O terceiro encontro, realizado na terça-feira, 20, em Santa Terezinha de Itaipu, apresentou a temática “Adolescência e Diversidades”. O encontro contou com a participação de profissionais das áreas de saúde, assistência social e educação, que trabalham diretamente com adolescentes. Juntos, os profissionais puderam trocar experiências e elaborar estratégias acerca do tema.

Segundo a analista técnica do projeto e responsável por conduzir os módulos, Cintia Cruz, o objetivo do projeto é fortalecer as políticas públicas de saúde na região da tríplice fronteira. “Hoje, estamos realizando o terceiro encontro de um total de dez, com intuito de buscar as melhores soluções com foco no acolhimento desses adolescentes, contribuindo para que as e os jovens, além de exercerem os seus direitos sexuais e reprodutivos com informação e segurança, possam desenvolver habilidades para vida e alcancem seus plenos potenciais”, destacou.

A diretora de Saúde de Santa Terezinha de Itaipu, Eliane Brambatti, acrescentou que “a partir da capacitação a equipe da Secretaria de Saúde irá ampliar o atendimento e acolhimentos aos adolescentes, por meio da troca de experiência, adotando uma nova forma de olhar para esse público”, garantiu.

A enfermeira Denize Boaretto Kaefer trabalha com o atendimento direto as adolescentes no município de Missal. Para ela, é fundamental a troca de informações e experiências de diferentes setores sobre o tema para que os profissionais estejam preparados para atender adolescentes de maneira adequada. “Acho extremamente válido os encontros, pois é um momento em que podemos refletir sobre o que vem sendo realizado em nosso município, além de levar novas idéias por meio do conhecimento adquirido durante a capacitação”, ressaltou.

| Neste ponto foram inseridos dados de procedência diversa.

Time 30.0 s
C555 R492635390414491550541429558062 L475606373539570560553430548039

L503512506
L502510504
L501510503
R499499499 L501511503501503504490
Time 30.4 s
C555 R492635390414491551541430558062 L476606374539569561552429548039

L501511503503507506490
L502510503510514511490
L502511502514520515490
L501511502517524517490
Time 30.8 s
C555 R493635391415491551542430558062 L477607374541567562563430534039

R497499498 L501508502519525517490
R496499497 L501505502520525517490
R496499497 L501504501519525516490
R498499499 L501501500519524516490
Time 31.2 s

Sobre o projeto – Ao todo, 51 municípios que integram a Associação dos Municípios do Oeste do Paraná (Amop), fazem parte do projeto. As capacitações estão sendo realizadas em regiões distintas, para que os grupos de participantes sejam mais reduzidos e os debates tenham maior participação dos profissionais. As oficinas fazem parte do eixo “Saúde”.

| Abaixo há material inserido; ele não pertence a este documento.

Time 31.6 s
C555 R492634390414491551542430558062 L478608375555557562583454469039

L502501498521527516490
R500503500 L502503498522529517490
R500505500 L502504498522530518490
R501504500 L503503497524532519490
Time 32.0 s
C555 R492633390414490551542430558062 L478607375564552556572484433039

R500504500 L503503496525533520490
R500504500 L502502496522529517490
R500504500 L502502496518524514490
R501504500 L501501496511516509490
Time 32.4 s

Iniciado em 2018, o projeto também prevê ações em educação, gestão do conhecimento e comunicação. As ações têm foco no desenvolvimento socioeconômico da região, criando e ampliando oportunidades para que adolescentes e jovens contem com serviços acolhedores de saúde e com profissionais preparados, e tenham garantidas condições de ampliar suas habilidades para a vida e competências socioemocionais.